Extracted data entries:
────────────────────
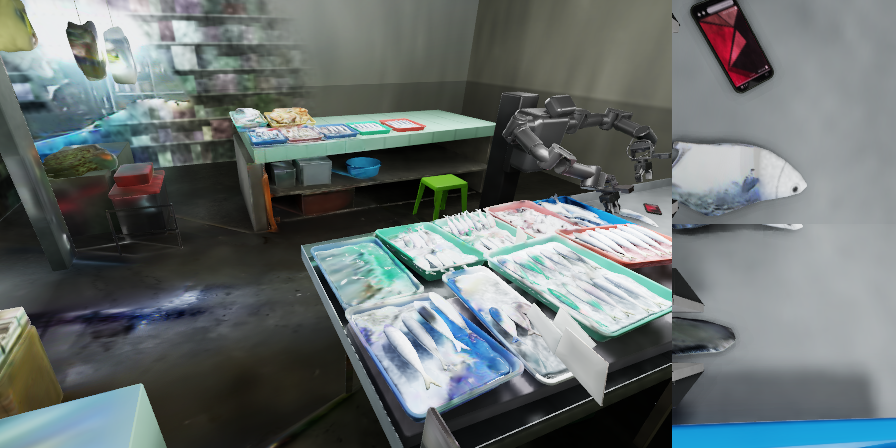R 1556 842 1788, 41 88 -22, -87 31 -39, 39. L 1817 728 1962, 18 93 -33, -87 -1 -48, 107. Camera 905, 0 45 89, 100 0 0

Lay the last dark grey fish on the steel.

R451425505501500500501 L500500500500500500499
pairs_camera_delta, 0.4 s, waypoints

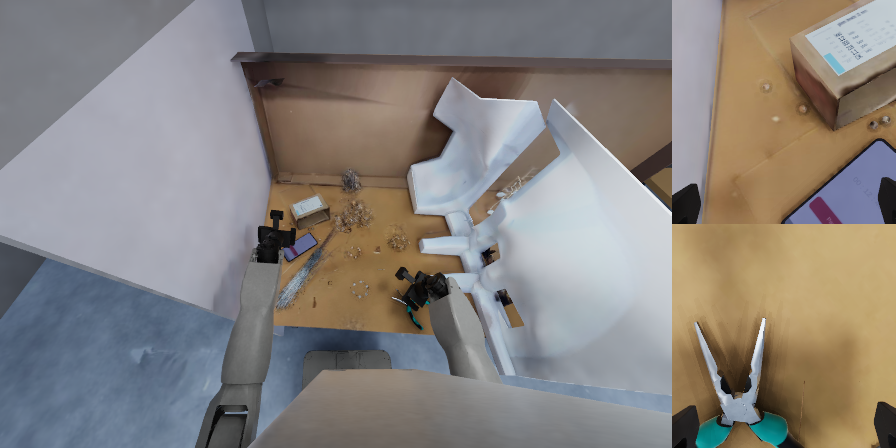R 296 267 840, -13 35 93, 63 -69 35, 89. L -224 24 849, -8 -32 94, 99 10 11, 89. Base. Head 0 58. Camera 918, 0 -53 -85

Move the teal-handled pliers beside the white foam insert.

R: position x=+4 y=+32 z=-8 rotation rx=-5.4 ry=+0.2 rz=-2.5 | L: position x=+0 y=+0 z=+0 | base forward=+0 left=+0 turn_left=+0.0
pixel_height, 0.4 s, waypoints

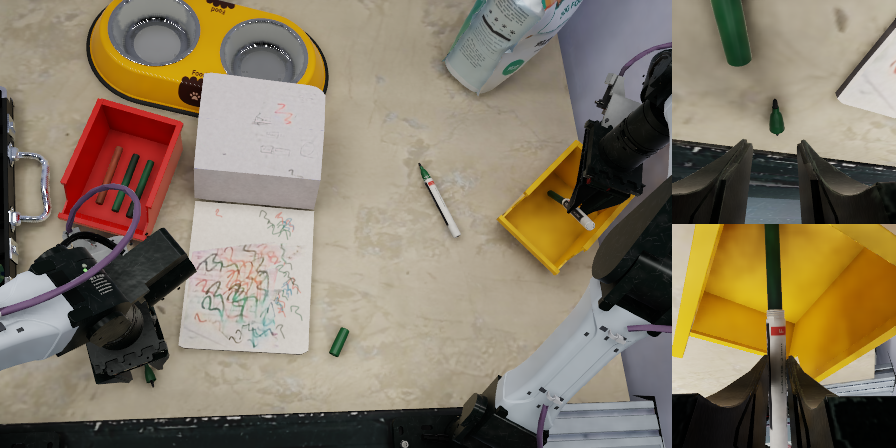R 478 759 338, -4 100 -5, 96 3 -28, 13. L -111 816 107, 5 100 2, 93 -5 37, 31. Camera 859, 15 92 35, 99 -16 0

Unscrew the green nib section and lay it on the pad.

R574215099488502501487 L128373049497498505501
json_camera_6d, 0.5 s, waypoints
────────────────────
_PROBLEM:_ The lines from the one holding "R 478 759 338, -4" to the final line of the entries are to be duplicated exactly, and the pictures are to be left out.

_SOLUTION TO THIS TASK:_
R 478 759 338, -4 100 -5, 96 3 -28, 13. L -111 816 107, 5 100 2, 93 -5 37, 31. Camera 859, 15 92 35, 99 -16 0

Unscrew the green nib section and lay it on the pad.

R574215099488502501487 L128373049497498505501
json_camera_6d, 0.5 s, waypoints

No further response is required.